As I’ve developed in my career, I’ve found that the difference between productive and unproductive stubbornness is largely in what you choose to be stubborn about. Stubbornness itself (or persistence or discipline or …) is usually just a signal that someone gives a shit.

At its best, stubbornness:

  1. Focuses on an end goal that matters to the organization. At some companies, this might look like being stubborn about giving a specific edge-case customer a great experience. At others, it might look like maintaining code quality across a scaled engineering organization. At almost all, it will not be standardizing on tabs vs. spaces.
  2. Is flexible about the how, but fixated on the what. If you have a specific feature that’s confusing customers, you might try updating documentation, building a robust playbook for your customer support team, or overhauling the design. The goal is to solve the customer’s pain, not to just make the site prettier.

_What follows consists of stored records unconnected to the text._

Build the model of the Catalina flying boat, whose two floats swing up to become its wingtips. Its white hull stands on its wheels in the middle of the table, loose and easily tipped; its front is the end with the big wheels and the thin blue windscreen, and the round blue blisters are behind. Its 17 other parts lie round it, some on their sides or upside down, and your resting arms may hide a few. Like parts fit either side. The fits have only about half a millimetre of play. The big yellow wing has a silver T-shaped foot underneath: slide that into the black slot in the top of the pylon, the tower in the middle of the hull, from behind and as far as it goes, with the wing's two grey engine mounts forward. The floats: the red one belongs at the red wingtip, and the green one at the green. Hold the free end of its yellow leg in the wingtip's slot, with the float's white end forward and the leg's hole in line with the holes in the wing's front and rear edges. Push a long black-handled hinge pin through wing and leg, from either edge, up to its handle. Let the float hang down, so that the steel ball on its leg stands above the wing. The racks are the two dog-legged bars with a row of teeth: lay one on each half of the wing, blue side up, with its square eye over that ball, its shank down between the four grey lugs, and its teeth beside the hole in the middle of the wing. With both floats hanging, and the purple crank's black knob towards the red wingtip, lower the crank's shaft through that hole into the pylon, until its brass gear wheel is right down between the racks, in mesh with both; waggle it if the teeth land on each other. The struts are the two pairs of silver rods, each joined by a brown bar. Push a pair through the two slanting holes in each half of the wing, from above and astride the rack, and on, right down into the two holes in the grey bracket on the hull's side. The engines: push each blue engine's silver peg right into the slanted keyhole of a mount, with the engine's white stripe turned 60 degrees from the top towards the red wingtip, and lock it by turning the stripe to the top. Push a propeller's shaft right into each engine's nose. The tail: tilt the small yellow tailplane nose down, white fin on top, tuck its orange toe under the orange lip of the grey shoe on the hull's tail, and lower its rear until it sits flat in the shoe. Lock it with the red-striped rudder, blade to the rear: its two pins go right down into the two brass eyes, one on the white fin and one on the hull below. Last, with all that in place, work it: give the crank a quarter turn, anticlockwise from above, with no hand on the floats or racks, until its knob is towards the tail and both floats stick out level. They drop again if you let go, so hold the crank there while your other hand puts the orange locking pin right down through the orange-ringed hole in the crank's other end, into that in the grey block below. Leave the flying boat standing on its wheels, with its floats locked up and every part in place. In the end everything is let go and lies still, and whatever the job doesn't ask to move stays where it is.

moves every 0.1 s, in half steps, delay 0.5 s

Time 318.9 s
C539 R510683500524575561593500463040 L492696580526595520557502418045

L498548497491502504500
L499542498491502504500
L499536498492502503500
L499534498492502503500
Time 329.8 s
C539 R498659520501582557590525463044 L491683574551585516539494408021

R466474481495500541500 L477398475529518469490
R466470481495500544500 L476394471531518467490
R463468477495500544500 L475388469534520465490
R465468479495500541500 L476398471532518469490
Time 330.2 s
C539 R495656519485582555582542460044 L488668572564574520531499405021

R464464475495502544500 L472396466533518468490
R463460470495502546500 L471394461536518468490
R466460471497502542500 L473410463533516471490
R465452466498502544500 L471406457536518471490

As an example: At AngelList, I was incredibly stubborn about fully automating the accounting for all of our venture funds. Sometimes that aligned perfectly with the company’s overall vision and we’d staff whole teams of engineers on building out these systems. In other quarters it felt like I was the only one who even cared about this issue. But because I was flexible on the route to this goal, I was able to disagree and commit in lean quarters while still keeping the idea alive.

Beyond myself, I try to manage stubbornness in my team by:

  • Encouraging people to be stubborn about the right things. Reward good stubbornness and give feedback on the bad.
  • Finding and sharing wins. Say your team is getting demotivated after a product launch a few months ago that hasn’t seen much growth. Yet you’re just starting to see signals that things are trending positively. Sharing those positive customer anecdotes or leading-indicators can help the team keep pushing until the win is obvious.
  • Developing a balanced team that can be stubborn in different ways. I want to put the engineer who cares about readability on the infrastructure rewrite project and the product obsessive engineer on the customer-facing project. Coaching one into the other is likely going to yield worse results while also devouring time.
  • Keeping the team focused on a small number of things that matter. You can only be stubborn about a few things at once without edging into asshole territory.
    • This includes redirecting people if they’re stubborn about something that doesn’t matter. This is a critical moment— doing it poorly can quickly demotivate the team, while doing it well can produce a superteam.
  • Personally staying at the company for longer. The best way to encourage stubbornness is to model it yourself by staying long enough to build conviction and lead by example.

Ultimately, managing and directing stubbornness is a big part of my job as a leader. That doesn’t mean avoiding stubborn people, but finding them and channeling their energy into the things that matter.